As of PHP 5.3.6 you can pass a node to saveHtml, e.g.
$domDocument->saveHtml($nodeToGetTheOuterHtmlFrom);
Previous versions of PHP did not implement that possibility. You'd have to use saveXml(), but that would create XML compliant markup. In the case of an <a> element, that shouldn't be an issue though.
See http://blog.gordon-oheim.biz/2011-03-17-The-DOM-Goodie-in-PHP-5.3.6/
You can find a couple of propositions in the users notes of the DOM section of the PHP Manual.

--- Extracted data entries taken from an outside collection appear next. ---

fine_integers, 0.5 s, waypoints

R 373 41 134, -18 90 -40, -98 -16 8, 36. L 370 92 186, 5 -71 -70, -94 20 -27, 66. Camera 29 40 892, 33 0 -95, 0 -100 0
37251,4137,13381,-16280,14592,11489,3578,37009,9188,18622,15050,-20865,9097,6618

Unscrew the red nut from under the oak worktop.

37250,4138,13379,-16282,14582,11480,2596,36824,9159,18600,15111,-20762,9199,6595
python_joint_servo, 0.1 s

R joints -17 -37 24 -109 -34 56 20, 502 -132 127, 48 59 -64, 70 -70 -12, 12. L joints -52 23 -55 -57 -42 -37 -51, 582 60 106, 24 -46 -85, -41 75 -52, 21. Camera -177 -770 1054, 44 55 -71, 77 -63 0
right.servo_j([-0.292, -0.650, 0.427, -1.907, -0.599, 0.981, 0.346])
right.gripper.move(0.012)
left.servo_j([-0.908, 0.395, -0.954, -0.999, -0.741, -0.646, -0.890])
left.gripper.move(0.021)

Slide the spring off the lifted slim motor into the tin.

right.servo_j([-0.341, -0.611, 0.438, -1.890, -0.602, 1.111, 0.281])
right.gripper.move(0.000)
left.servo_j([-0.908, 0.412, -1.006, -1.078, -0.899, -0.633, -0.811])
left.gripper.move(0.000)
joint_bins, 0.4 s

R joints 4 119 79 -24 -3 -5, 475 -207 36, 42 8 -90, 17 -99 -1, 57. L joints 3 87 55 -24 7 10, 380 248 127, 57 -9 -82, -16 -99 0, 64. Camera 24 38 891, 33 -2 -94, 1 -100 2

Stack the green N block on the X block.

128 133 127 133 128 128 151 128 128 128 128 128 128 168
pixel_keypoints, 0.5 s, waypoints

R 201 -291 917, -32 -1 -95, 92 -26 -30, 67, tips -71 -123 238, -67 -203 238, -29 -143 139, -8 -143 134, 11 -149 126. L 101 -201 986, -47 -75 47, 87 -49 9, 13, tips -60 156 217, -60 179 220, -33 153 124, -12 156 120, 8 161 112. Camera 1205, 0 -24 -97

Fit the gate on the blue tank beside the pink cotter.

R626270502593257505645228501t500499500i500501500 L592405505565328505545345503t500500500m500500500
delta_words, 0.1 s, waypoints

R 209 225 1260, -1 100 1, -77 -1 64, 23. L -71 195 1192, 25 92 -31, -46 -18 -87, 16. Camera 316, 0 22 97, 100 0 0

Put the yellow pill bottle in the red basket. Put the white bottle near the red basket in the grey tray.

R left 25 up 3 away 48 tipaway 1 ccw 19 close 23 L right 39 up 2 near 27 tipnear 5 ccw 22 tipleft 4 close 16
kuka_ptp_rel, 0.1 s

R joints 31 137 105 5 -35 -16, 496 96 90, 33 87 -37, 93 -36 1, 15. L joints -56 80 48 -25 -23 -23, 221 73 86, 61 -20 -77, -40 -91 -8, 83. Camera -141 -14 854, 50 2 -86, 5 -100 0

For example, here's one posted by xwisdom :
<?php
// code taken from the Raxan PDI framework
// returns the html content of an element
protected function nodeContent($n, $outer=false) {
$d = new DOMDocument('1.0');
$b = $d->importNode($n->cloneNode(true),true);
$d->appendChild($b); $h = $d->saveHTML();
// remove outter tags
if (!$outer) $h = substr($h,strpos($h,'>')+1,-(strlen($n->nodeName)+4));
return $h;
}
?>
The best possible solution is to define your own function which will return you outerhtml:
function outerHTML($e) {
$doc = new DOMDocument();
$doc->appendChild($doc->importNode($e, true));
return $doc->saveHTML();
}
than you can use in your code
echo outerHTML($link);
Rename a file with href to links.html or links.html to say google.com/fly.html that has flv in it or change flv to wmv etc you want href from if there are other href
it will pick them up as well
<?php
$contents = file_get_contents("links.html");
$domdoc = new DOMDocument();
$domdoc->preservewhitespaces=“false”;
$domdoc->loadHTML($contents);
$xpath = new DOMXpath($domdoc);
$query = '//#href';
$nodeList = $xpath->query($query);
foreach ($nodeList as $node){
if(strpos($node->nodeValue, ".flv")){
$linksList = $node->nodeValue;
$htmlAnchor = new DOMElement("a", $linksList);
$htmlURL = new DOMAttr("href", $linksList);
$domdoc->appendChild($htmlAnchor);
$htmlAnchor->appendChild($htmlURL);
$domdoc->saveHTML();
echo ("<a href='". $node->nodeValue. "'>". $node->nodeValue. "</a><br />");
}
}
echo("done");
?>